¿Qué ocurre cuando alguien decide reclamar lo que considera justo frente a su empresa y acaba despedido?

En Negotia Abogados, tras la defensa de la trabajadora por nuestro socio José Antonio Castañeda Pérez, hemos obtenido una sentencia relevante del Tribunal Superior de Justicia de Castilla y León que ha vuelto a dejar claro un principio fundamental: reclamar derechos no puede salir caro, decretando el despido nulo.

La situación partía de un escenario bastante habitual en la práctica, una trabajadora que, ante discrepancias con su empresa, decide iniciar diferentes actuaciones para defender sus derechos, acudiendo primero a la vía de conciliación; después, interpone una reclamación judicial. Y, finalmente, pone los hechos en conocimiento de la Inspección de Trabajo. La empresa la notifica un despido disciplinario justificado en una supuesta disminución del rendimiento y en la transgresión de la buena fe contractual.

La Sala entra de lleno en una figura jurídica que es absolutamente clave en Derecho Laboral: la garantía de indemnidad. Es decir, un trabajador no puede ser perjudicado por el hecho de reclamar sus derechos.

En el caso concreto de esta trabajadora, donde las distintas reclamaciones y denuncias efectuadas y un despido unas semanas después, el TSJ determina que esa proximidad temporal no es casual, sino un indicio de vulneración de derechos fundamentales.

A partir de este momento, la carga de la prueba se invierte, y ya no es el trabajador quien tiene que demostrar la represalia, sino la empresa quien debe probar que su decisión es totalmente ajena a esa reclamación.

La empresa en cuestión no logró justificar el despido disciplinario, no se acreditaron los hechos imputados, ni existía una causa real, suficiente y ajena a la posible vulneración de derechos fundamentales.

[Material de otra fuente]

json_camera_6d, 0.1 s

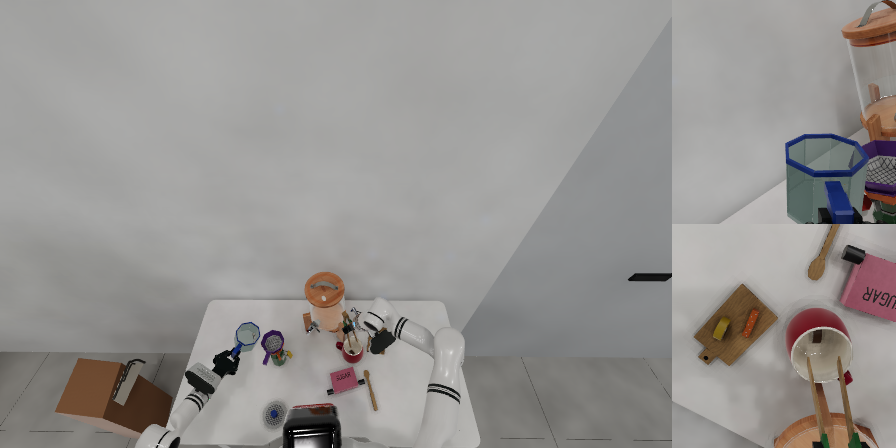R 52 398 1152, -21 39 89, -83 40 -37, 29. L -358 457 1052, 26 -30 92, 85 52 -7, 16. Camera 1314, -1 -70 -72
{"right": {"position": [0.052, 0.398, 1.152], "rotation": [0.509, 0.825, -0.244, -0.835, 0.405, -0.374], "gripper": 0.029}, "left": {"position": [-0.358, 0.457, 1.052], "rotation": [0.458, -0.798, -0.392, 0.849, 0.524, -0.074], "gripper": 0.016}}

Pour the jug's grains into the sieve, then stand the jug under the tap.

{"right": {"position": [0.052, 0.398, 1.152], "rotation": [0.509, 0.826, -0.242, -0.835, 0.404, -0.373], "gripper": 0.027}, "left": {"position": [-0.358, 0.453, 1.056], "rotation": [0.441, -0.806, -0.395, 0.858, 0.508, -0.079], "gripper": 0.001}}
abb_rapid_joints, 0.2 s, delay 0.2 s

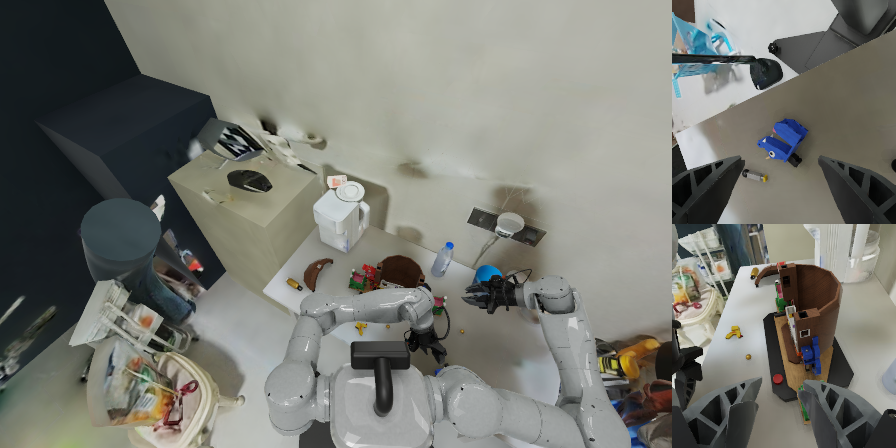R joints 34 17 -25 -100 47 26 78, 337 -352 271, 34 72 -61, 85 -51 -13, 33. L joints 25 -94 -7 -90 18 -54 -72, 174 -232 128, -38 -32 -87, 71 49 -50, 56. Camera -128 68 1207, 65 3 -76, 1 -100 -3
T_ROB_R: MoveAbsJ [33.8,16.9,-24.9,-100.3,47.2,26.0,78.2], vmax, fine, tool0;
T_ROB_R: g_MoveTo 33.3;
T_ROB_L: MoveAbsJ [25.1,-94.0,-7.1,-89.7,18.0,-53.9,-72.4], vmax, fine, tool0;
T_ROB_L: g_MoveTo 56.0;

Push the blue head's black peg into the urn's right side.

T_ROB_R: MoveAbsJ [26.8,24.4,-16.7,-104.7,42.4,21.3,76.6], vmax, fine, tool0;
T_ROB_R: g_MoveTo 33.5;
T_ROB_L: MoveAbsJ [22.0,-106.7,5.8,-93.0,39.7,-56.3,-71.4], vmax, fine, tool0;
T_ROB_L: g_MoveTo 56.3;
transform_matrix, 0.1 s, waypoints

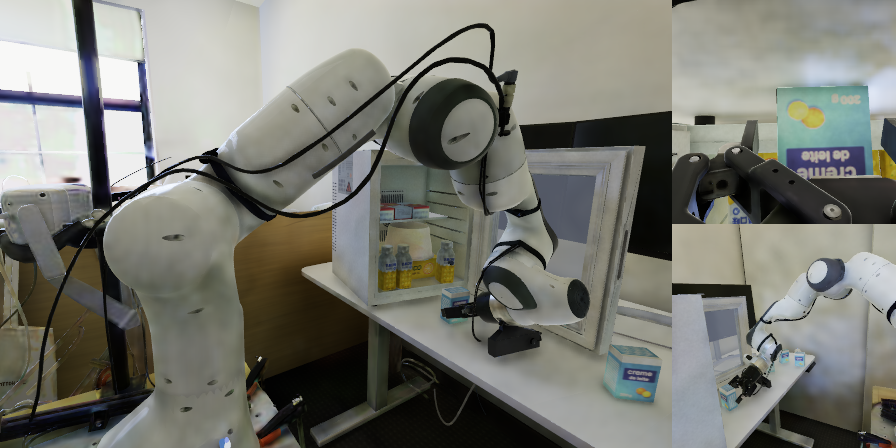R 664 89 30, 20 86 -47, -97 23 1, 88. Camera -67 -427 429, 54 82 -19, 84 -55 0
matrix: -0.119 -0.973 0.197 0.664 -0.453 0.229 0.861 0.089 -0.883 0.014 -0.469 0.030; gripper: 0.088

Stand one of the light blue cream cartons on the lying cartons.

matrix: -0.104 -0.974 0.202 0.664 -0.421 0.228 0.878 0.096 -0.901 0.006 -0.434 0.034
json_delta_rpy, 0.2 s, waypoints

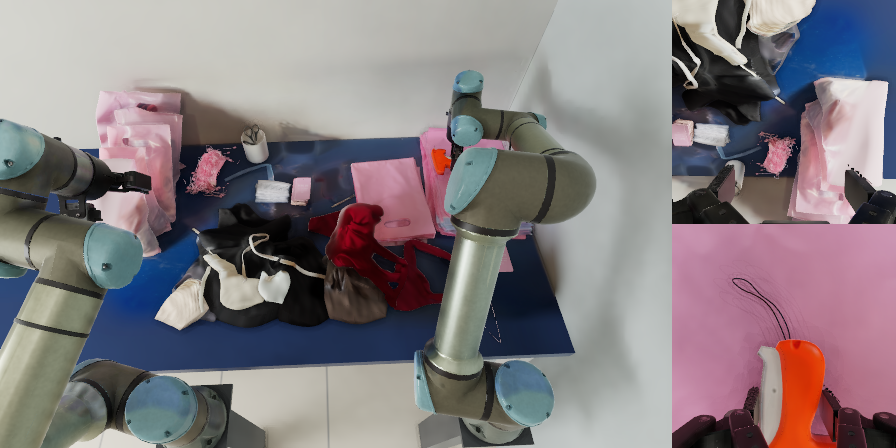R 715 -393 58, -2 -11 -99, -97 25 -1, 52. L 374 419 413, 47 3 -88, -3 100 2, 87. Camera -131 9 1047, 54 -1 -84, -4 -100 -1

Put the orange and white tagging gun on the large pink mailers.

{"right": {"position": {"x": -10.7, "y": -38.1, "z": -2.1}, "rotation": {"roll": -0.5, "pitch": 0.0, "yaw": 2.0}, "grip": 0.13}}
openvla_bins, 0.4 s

Todo ello ha concluido en la declaración de nulidad del despido y obliga a la empresa a readmitir a la trabajadora en su puesto, abonar los salario de tramitación y a indemnizarla por daños morales derivados de la vulneración de derechos fundamentales, en la cantidad de 7.400 euros, recordando que dicha compensación tiene una función reparadora, además de preventiva y disuasorio para evitar futuras vulneraciones.

Reclamar derechos laborales es un derecho fundamental, y las represalias, aunque se disfracen de despido disciplinario, pueden ser detectadas, convirtiéndose en unas consecuencias graves para la empresa.

 

El ejercicio legítimo de derechos no puede convertirse en motivo de sanción

Detrás de este resultado hay una estrategia jurídica sólida, centrada en identificar lo verdaderamente relevante del caso: no solo la falta de causa del despido, sino su conexión con el ejercicio de derechos por parte de la trabajadora.

Enhorabuena al equipo de Negotia Abogados donde ha podido restaurar la situación de la trabajadora.